Section 2: Are there tentative correlations between certain indicators?
There is are clear tentative positive correlations between GDP per capita and life expectancy, between GDP per capita and the level of democracy. Russia has considerably shorter life expectancy and smaller GDP per capita compared to Germany and the US. Russia shows a very low democracy index, while Germany has the highest democracy index among the three countries. There is a tentative negative correlation between GPD per capita and the corruption perception level. Russia is on the lower end of the sample, while Germany shows the lowest level of corruption among the three countries. There seems to be no obvious correlations between human development and democracy or between democracy and military expenditures or bewteen democracy and inequality. Russia is among the outliers, with a very low democracy index and a rather high human development index and high military expenditures.

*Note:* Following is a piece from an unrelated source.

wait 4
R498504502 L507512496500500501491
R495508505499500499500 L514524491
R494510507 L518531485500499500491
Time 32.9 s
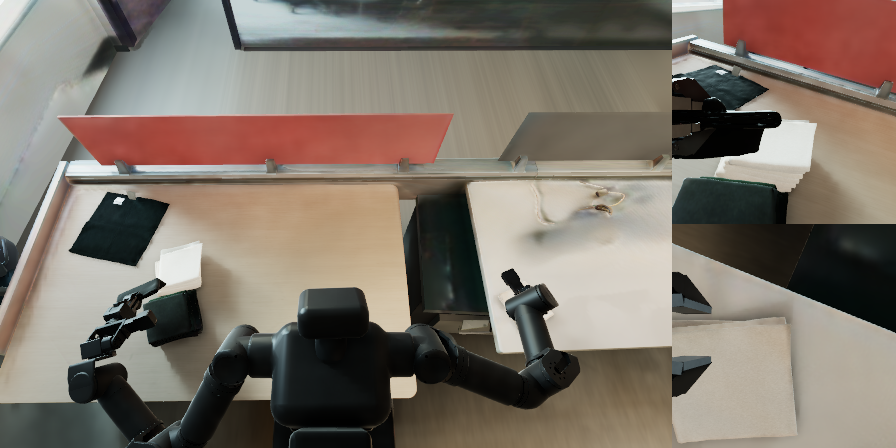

Section 3: What are the developments in the disbribution of income in the world?
There is great inequality among the countries in terms of income distribution. 33 countries are in the lowest quartile with income less than 5.5K. The poorest country is Congo with GDP of USD 900. Other 33 countries are in the highest quartile with income more than 33.7K. The richest country is Singapore with GDP of USD 94.7K. South America, North America and Sub-Saharan Africa show the highest income distribution inequality within the country. Europe seems to have the least income inequality.